FIGURE 13-2 • Vitiligo: knees Depigmented, sharply demarcated macules on the knees. Apart from the loss of pigment, vitiliginous skin appears normal. There is striking symmetry. Note tiny follicular pigmented spots within the vitiligo areas that represent repigmentation.

FIGURE 13-3 • Vitiligo: predilection sites.

FIGURE 13-4 • Universal vitiligo Vitiliginous macules have coalesced to involve all skin sites with complete depigmentation of skin and hair in a female. The patient is wearing a black wig and has darkened the brows with eyebrow pencil and eyelid margins with eye liner.

FIGURE 13-5 • Vitiligo repigmentation A follicular pattern of repigmentation caused by PUVA therapy occurring in a large vitiliginous macule on the lower abdomen. By confluence of the macules, the vitiliginous areas have almost filled in but are still lighter than the surrounding normal skin.
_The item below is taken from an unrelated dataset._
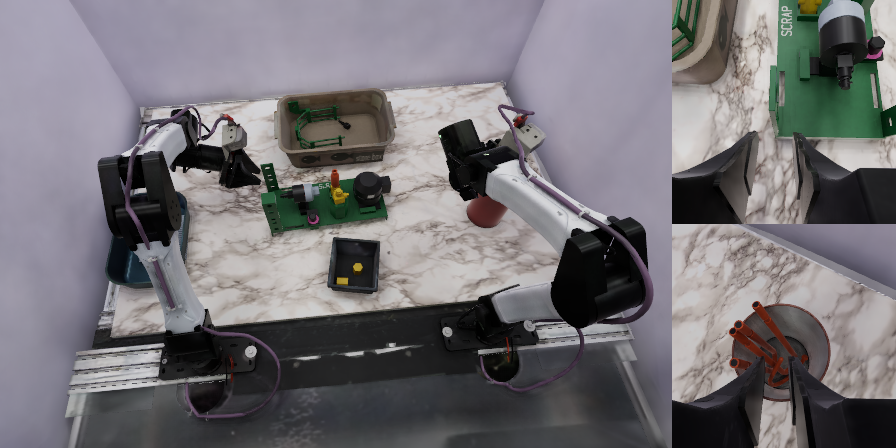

Melanocytes may persist in the hair follicle epithelium and serve to repopulate involved skin, spontaneously, with photochemotherapy, or with 312 nm phototherapy.

FIGURE 13-6 • Vitiligo: therapy-induced repigmentation This 20-year-old Indian female has been treated with photochemotherapy (PUVA). There is slight erythema in the vitiliginous macules in the early phases (left) of therapy that will be followed by follicular pigmentation as in Figure 13-5. After 1 year of treatment, vitiligo has completely repigmented, but there is now hyperpigmentation of the knees (right). This, however, will fade with time and the color of the repigmented areas will blend with that of the surrounding skin.